The Deepest Cut: ‘The Exorcist’ (1973) vs. ‘The Exorcist: Extended Director’s Cut’ (2010)
'The Exorcist' became a classic via a theatrical version that wasn't entirely what director William Friedkin wanted it to be. Did his preferred cut improve on the original?
The Deepest Cut compares different versions of films that exist in alternate cuts to determine if later versions improve on those that played theaters in their original release.
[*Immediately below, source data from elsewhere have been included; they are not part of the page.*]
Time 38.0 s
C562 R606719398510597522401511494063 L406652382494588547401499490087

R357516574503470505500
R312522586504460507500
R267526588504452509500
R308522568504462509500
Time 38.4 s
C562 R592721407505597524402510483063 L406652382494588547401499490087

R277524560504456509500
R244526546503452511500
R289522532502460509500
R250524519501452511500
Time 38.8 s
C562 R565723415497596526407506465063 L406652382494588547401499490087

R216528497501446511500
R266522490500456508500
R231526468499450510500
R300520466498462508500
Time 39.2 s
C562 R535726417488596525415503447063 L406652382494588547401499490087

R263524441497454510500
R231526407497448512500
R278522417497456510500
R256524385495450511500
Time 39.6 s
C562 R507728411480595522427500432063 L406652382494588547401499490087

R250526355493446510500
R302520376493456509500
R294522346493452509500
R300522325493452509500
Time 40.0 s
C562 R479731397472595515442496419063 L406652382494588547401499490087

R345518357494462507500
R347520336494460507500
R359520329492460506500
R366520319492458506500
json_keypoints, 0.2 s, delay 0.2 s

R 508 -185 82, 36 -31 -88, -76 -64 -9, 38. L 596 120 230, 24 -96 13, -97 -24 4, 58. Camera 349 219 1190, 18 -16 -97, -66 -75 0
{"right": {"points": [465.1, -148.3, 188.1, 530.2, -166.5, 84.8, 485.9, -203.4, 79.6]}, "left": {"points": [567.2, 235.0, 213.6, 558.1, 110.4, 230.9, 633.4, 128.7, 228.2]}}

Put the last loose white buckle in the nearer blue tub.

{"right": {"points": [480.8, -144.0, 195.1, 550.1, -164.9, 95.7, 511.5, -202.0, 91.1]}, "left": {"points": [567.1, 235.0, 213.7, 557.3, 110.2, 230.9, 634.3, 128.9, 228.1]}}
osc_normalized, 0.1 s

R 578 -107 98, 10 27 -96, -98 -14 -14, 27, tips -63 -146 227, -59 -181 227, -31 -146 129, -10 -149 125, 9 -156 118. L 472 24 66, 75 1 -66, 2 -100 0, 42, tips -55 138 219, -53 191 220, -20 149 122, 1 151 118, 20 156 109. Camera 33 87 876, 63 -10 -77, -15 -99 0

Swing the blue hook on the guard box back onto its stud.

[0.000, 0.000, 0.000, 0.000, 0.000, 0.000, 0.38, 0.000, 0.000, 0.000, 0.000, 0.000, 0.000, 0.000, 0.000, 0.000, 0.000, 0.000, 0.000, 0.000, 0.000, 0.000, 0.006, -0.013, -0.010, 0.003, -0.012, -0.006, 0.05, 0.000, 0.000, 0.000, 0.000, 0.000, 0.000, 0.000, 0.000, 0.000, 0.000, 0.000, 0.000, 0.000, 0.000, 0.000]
As with many classic movies, I first saw The Exorcist after taping it off local TV. In most such cases, I have no regrets. I had a habit of taping any movie that got 3.5 stars or higher in Leonard Maltin’s movie guide, which provided a pretty solid education back in that pre-American Movie Classics, pre-Turner Classic Movies era when local TV would fill their late-night hours with golden age Hollywood fare. I can pretty safely claim I saw films like Top Hat and Duck Soup in more or less their original form. More recent, edgier fare, on the other hand, which tended to air in prime time, was often chopped to ribbons to meet standards and practices and, sometimes, seemingly on a whim to make room for more commercials.
Most of the time, anyway. I first watched The Texas Chain Saw Massacre after recording it off a Cincinnati station that seemingly had a DGAF policy when it came to violence and gore. But that was the exception. My first attempt to watch Nashville made it seem like an incomprehensible mess thanks to censored language and the commercial breaks dropped between seemingly every scene. (The pan-and-scan treatment of Altman’s widescreen compositions surely didn’t help, either.) To this day, I wonder if my reluctance to fully embrace William Friedkin’s 1973 film The Exorcist had something to do with the lousy circumstances under which I first watched it. There was, of course, much to cut given how shocking the film looked in 1973 (and still looks today, honestly). Your mother does what in where now? How did that crucifix get so bloody? What’s going on?
I’ve come around on The Exorcist since then, after multiple viewings over the years. If nothing else, my experience confirms that watching most of a movie is a far cry from watching the whole movie as it was meant to be seen. (Even a cut of six seconds can profoundly change a movie, as another William Friedkin film illustrates.) The often unspoken message behind a director’s cut is that moviegoers have, until now, never seen the real version of the movie. And sometimes it’s not unspoken at all. When Friedkin’s cut of The Exorcist played theaters in 2000, it was billed as The Exorcist: The Version You’ve Never Seen. That cut is essentially the same as The Exorcist: The Extended Director’s Cut that premiered on home video in 2010 as, presumably, the director’s last statement on The Exorcist.
But is it the better version? I decided to put the question to the test. As usual with this column, I’ve used a five-point scale to assess each change that ranges from -2 (a truly awful change) to +2 (a change that appreciably improves on the original version). All the time codes refer to the cut found on the current home video editions of The Exorcist (which is not necessarily the version most readily available on various streaming services). And, as before, I’ve drawn on the work of Movie-Censorship.com to confirm the changes.

Metallic Warner Bros. Logo (0:00:00)
The Exorcist’s logo screen has changed several times over the years. In 1973, it bore the then-new, very ’70s “Big W.” The 2000 re-release featured a monochromatic version of the studio’s current logo. All current versions of the film feature a metallic silver version of the WB shield over the opening notes of Jack Nitzsche’s score. It’s hardly a major change but it does make the film feel appropriately spooky before it’s even really begun.